Most BO7 nights feel like the same loop: the lobby's full of the usual "safe" picks, and anything heavier gets ignored. If you're running a CoD BO7 Bot Lobby to mess with builds or just warming up, the XM325 LMG is the one gun that'll surprise you. People try it once, feel that first burst jump straight up, and ditch it. Fair. The base recoil is nasty. But that knee-jerk quit is exactly why it's still under the radar, because the damage output is real, and the time-to-kill can be downright rude when you stay on target.

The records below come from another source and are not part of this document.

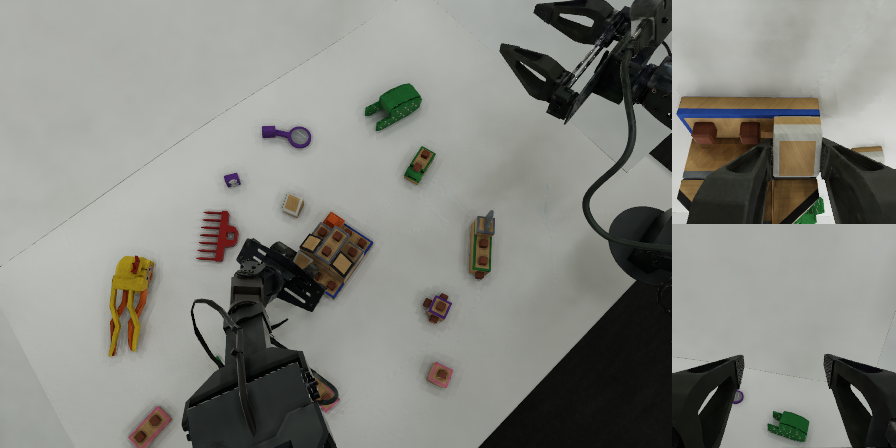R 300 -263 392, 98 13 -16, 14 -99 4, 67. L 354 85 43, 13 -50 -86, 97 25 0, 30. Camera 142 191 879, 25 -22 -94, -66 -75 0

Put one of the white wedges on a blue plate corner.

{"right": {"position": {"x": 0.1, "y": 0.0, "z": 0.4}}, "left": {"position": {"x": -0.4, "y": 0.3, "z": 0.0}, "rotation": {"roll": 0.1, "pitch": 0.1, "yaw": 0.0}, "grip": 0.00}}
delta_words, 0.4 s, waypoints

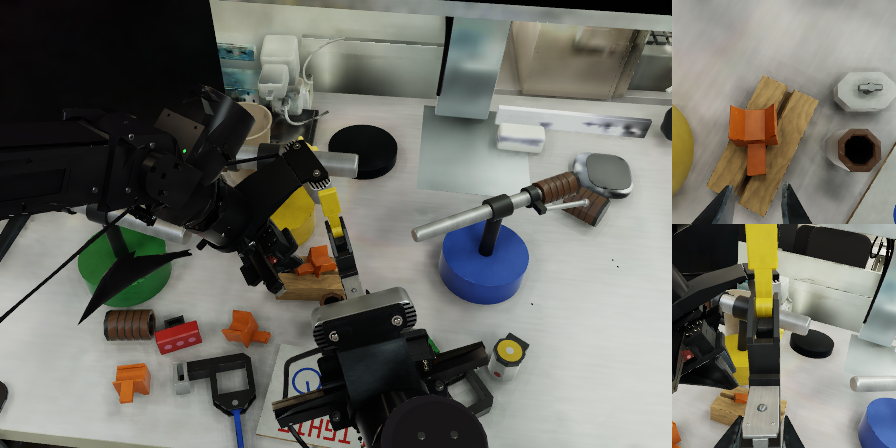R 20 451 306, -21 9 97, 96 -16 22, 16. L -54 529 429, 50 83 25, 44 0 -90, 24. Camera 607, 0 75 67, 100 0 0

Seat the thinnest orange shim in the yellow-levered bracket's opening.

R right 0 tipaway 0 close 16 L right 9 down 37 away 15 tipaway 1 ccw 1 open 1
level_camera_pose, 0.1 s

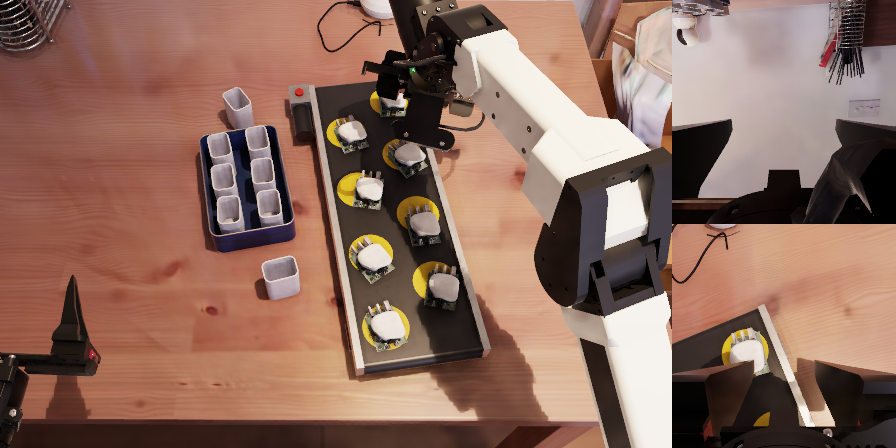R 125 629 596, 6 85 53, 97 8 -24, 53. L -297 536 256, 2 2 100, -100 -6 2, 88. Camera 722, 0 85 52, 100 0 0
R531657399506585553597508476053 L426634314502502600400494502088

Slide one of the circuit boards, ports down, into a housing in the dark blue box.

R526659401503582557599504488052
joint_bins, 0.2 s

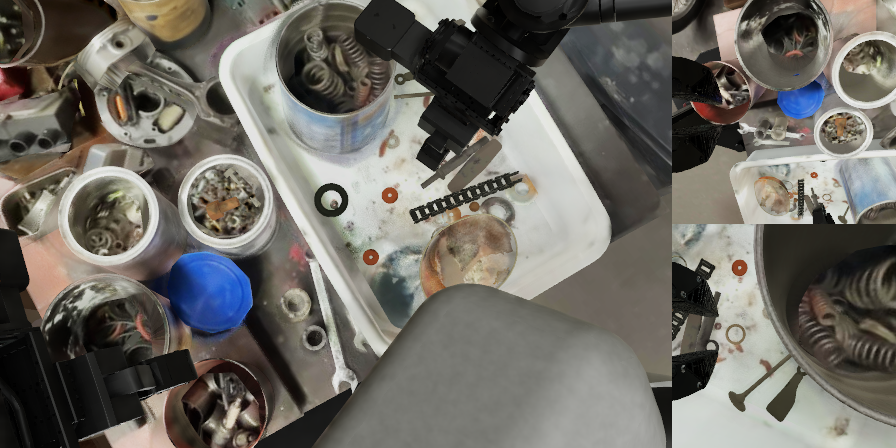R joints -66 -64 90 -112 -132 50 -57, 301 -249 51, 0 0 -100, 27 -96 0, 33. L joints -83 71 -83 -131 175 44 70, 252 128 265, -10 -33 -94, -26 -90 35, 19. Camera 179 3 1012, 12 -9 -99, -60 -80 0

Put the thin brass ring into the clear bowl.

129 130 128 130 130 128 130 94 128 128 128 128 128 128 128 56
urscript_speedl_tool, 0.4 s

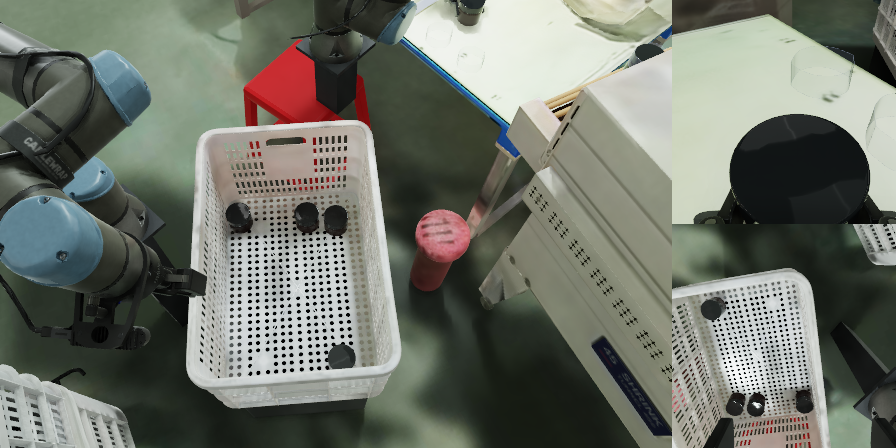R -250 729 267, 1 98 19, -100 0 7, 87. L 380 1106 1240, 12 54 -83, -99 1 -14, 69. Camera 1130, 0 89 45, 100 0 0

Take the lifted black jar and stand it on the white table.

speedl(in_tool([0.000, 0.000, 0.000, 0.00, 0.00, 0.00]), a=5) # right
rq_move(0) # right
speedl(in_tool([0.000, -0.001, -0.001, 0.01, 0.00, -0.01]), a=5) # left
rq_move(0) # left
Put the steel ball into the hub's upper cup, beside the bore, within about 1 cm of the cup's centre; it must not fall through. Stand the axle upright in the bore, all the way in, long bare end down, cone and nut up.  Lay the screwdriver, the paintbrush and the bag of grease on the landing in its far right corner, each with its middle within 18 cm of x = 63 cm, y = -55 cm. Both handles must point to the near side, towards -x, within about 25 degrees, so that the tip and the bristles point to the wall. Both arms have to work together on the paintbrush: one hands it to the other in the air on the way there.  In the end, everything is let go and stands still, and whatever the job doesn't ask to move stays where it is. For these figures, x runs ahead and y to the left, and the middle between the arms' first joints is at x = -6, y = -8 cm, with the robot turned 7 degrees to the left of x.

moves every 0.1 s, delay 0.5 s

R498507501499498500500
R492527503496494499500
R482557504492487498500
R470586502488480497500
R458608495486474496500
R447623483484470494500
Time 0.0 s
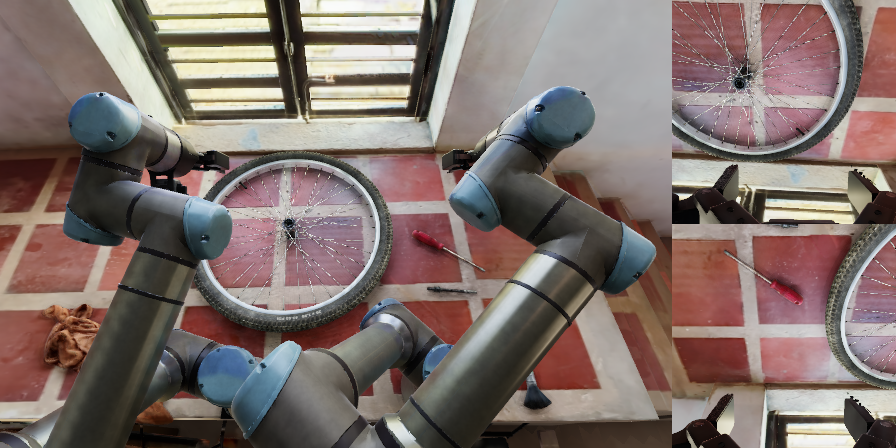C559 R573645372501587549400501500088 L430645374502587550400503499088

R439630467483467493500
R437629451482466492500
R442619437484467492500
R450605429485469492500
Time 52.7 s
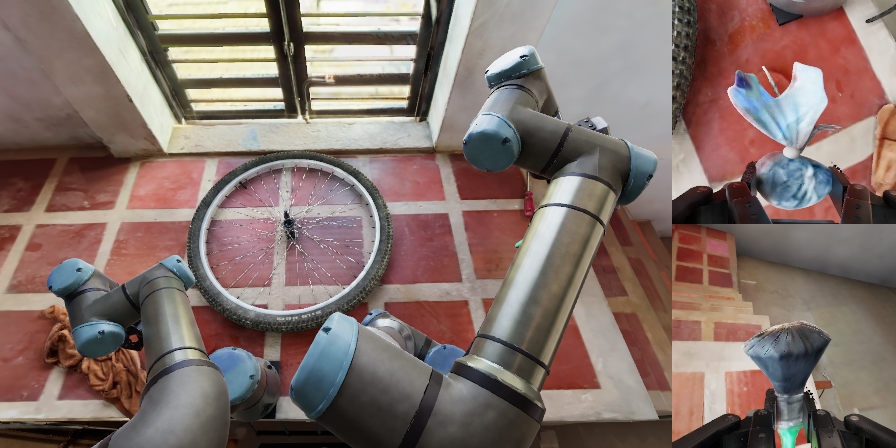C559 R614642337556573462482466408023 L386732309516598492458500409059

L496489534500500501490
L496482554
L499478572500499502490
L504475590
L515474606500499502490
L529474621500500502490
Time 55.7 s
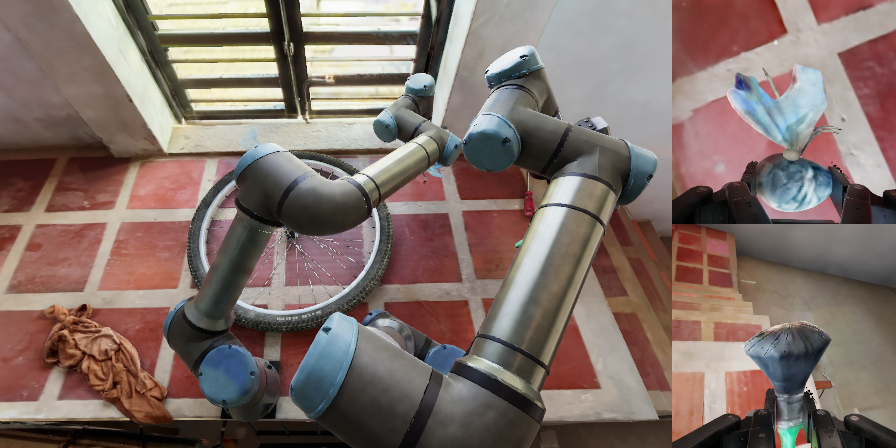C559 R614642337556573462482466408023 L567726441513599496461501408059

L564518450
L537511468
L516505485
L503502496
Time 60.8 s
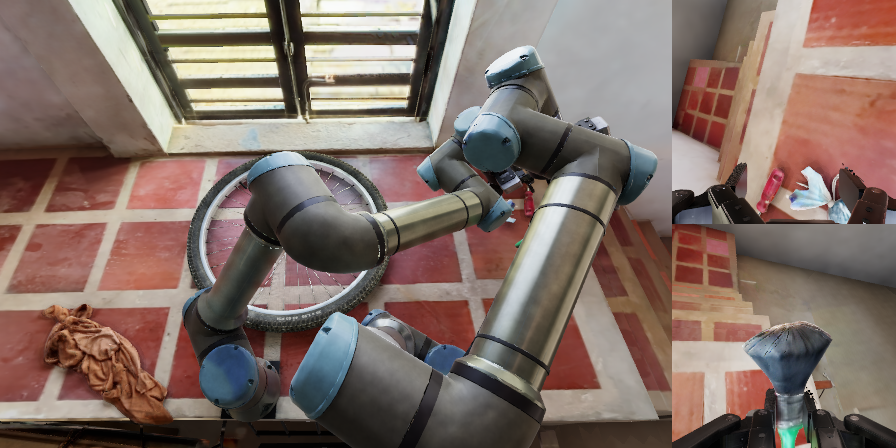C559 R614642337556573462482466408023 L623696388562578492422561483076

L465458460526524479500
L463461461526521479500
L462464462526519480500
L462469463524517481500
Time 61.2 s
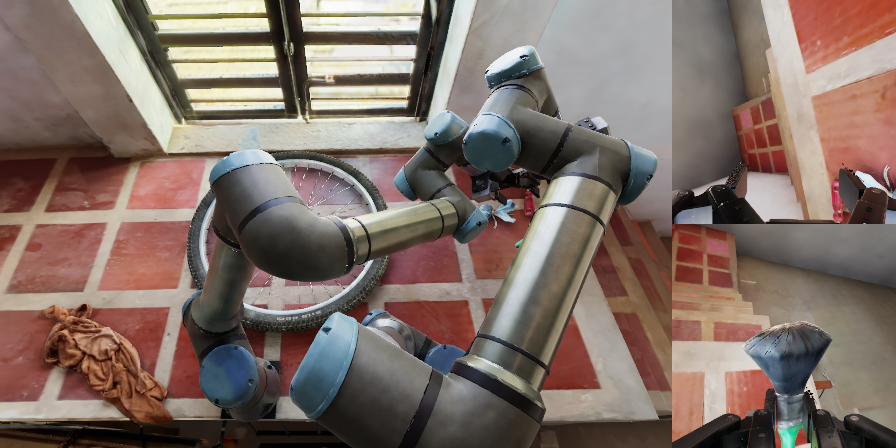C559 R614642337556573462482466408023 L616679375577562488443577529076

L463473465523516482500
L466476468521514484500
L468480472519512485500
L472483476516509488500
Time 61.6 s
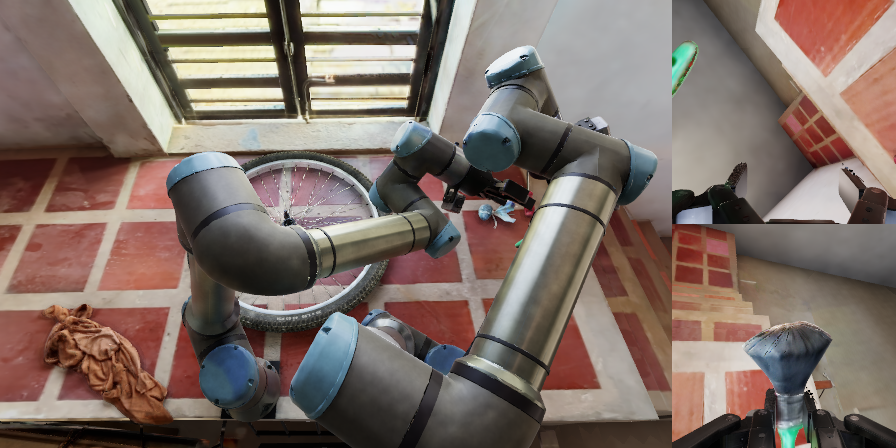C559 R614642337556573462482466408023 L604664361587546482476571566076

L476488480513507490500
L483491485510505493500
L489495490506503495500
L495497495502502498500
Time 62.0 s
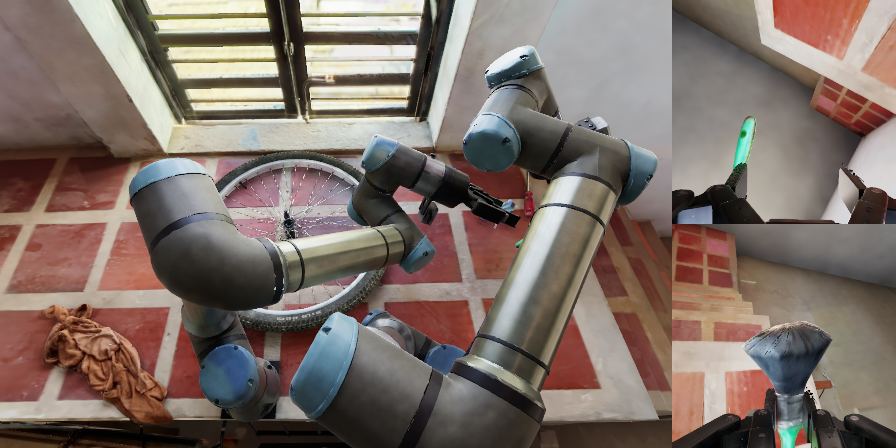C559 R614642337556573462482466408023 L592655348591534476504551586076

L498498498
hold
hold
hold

Why it feels awful at first

The XM325 doesn't fail because it's weak. It fails because it punishes panic. A lot of players pull the trigger, then "fight" the gun mid-spray, dragging their aim all over the place. That's when it looks like a meme. You've gotta treat it like an LMG with an attitude: short pressure, controlled bursts when you're learning it, and a steadier pace once your build is doing the heavy lifting. The upside is simple—when the bullets land, they land hard, and you don't have to play that "four shots and a prayer" game at mid range.

The setup that tames it

This is the part most folks skip. Don't try to "balance" the XM325 with a bit of everything. Go all-in on control and handling so it stops feeling like a shopping cart with a rocket strapped to it. First, run the Redwell Shade-X Suppressor. You'll stay off the mini-map, sure, but the bigger win is how it calms the muzzle climb. Second, use the Fang Hoverpoint ELO; the sight picture stays clean, and you won't lose people in the frame during sustained fire. Third, slot the Sentry Pro Handstop to cut that side-to-side wobble that throws you off shoulders and headglitches. Fourth, add the VG-O Light Stock so you're not stuck in mud when you strafe. Fifth, finish with the 5mW Lockstep Laser to tighten up your snap and make the gun feel less "LMG-ish" when the fight gets close.

How it plays in real matches

With that build, the XM325 turns into a different weapon. Up close, you can bully AR users if you pre-aim smart and don't sprint into every corner. Mid range is where it gets silly: you hold lanes, keep the reticle steady, and people just vanish before they adjust. You'll also notice it's great for punishing repeeks—someone shows the same angle twice, they're basically donating points. If you want to really feel it, take a few games to learn the first few shots of recoil, then let the attachments do the rest. And if you're testing it in a BO7 Bot Lobby before hopping back into sweaty lobbies, you'll dial in that rhythm fast without burning your patience.